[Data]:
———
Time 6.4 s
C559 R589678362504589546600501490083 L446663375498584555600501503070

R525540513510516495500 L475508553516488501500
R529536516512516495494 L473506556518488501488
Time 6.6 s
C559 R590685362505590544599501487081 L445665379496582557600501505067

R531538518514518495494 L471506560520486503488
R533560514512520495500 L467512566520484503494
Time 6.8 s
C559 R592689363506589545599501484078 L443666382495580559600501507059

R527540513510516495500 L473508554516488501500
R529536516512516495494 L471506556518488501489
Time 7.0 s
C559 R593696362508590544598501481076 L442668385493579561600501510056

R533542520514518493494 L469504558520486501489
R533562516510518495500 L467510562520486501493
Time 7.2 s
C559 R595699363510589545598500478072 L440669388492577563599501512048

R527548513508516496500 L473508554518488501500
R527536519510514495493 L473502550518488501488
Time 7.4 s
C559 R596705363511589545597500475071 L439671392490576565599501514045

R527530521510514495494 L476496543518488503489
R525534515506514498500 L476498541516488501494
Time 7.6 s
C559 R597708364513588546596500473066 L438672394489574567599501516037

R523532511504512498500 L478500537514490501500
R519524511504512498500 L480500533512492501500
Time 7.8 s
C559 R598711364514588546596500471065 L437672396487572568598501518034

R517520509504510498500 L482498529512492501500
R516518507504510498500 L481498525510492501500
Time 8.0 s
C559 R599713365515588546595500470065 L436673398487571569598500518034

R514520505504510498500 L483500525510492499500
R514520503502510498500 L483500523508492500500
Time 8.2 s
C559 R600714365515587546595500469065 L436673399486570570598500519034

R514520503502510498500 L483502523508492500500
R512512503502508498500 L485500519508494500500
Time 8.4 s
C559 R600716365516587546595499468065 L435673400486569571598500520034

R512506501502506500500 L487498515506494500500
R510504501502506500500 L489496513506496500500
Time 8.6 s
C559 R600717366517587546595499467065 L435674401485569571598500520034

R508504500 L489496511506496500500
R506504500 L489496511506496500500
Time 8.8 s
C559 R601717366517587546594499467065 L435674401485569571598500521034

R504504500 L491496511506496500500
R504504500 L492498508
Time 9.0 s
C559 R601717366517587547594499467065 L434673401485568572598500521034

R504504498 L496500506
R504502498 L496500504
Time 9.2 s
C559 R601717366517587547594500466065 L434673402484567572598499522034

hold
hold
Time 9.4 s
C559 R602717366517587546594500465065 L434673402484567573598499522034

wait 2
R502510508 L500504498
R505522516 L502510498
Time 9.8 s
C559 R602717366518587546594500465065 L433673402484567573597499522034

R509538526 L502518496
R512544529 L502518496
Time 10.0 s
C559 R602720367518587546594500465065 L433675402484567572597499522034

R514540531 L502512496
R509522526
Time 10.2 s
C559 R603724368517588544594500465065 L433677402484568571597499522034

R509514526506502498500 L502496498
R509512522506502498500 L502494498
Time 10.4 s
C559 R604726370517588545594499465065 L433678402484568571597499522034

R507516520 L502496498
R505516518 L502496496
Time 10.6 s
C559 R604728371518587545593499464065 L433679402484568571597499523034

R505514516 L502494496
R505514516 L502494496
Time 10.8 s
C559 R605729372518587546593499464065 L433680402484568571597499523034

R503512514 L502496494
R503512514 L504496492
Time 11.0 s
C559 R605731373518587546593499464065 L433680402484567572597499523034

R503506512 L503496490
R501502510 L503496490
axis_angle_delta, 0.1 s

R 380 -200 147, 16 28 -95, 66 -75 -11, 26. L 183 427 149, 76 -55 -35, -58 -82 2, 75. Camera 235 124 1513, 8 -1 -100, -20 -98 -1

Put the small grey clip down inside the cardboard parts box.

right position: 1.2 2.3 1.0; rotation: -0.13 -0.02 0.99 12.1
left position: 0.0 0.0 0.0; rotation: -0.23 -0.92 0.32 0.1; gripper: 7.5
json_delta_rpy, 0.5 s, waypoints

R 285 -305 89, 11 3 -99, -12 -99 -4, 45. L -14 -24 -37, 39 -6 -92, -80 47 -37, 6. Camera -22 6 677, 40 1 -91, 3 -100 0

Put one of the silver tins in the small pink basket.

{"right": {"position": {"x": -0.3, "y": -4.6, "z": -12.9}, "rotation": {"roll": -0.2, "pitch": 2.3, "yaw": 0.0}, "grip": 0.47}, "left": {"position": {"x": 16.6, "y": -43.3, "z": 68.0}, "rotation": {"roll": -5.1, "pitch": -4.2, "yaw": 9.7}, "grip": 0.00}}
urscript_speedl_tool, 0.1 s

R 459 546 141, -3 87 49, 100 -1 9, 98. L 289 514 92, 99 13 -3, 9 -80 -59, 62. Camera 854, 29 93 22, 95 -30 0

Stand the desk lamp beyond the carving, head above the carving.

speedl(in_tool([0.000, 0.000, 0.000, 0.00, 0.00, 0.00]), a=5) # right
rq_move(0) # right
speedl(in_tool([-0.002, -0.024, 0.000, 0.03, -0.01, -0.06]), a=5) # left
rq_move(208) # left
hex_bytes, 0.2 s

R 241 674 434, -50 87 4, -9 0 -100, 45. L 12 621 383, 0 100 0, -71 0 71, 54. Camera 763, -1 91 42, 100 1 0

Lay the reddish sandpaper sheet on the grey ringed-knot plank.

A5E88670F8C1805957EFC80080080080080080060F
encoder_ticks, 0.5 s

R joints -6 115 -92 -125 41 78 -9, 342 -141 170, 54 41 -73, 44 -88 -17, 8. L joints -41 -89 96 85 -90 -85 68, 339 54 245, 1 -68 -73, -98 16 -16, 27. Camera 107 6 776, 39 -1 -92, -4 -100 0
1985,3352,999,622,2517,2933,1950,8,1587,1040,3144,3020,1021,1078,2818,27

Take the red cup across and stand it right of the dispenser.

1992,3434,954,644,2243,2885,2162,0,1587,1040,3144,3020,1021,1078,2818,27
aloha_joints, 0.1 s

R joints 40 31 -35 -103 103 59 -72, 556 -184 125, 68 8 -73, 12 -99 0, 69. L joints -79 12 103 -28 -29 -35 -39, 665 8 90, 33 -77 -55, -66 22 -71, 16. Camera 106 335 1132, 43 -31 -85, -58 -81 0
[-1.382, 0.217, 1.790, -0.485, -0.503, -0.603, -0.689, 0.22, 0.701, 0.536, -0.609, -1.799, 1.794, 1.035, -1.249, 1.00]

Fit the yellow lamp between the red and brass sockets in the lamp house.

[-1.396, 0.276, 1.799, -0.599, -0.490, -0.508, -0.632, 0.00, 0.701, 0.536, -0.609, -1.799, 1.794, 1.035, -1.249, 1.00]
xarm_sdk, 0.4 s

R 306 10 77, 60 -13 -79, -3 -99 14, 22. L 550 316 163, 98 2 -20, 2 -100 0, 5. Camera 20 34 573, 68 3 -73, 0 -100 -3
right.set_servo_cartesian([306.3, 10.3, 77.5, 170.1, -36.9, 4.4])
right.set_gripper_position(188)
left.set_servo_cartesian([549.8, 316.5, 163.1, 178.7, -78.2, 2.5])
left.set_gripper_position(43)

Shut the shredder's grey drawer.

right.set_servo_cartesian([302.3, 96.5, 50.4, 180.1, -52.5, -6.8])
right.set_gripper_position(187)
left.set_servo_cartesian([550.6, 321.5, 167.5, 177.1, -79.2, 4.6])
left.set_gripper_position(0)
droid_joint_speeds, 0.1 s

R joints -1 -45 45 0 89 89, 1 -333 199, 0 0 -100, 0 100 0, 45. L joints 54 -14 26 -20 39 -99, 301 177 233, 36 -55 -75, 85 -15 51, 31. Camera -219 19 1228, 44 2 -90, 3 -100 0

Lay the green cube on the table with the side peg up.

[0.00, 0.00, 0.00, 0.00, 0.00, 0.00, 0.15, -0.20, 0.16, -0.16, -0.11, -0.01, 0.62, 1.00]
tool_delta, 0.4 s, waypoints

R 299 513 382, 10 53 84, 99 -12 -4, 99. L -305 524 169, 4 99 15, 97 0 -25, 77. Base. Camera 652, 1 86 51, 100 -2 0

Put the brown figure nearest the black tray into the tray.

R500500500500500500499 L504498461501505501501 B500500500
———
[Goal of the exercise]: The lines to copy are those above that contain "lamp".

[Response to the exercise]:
Stand the desk lamp beyond the carving, head above the carving.
Fit the yellow lamp between the red and brass sockets in the lamp house.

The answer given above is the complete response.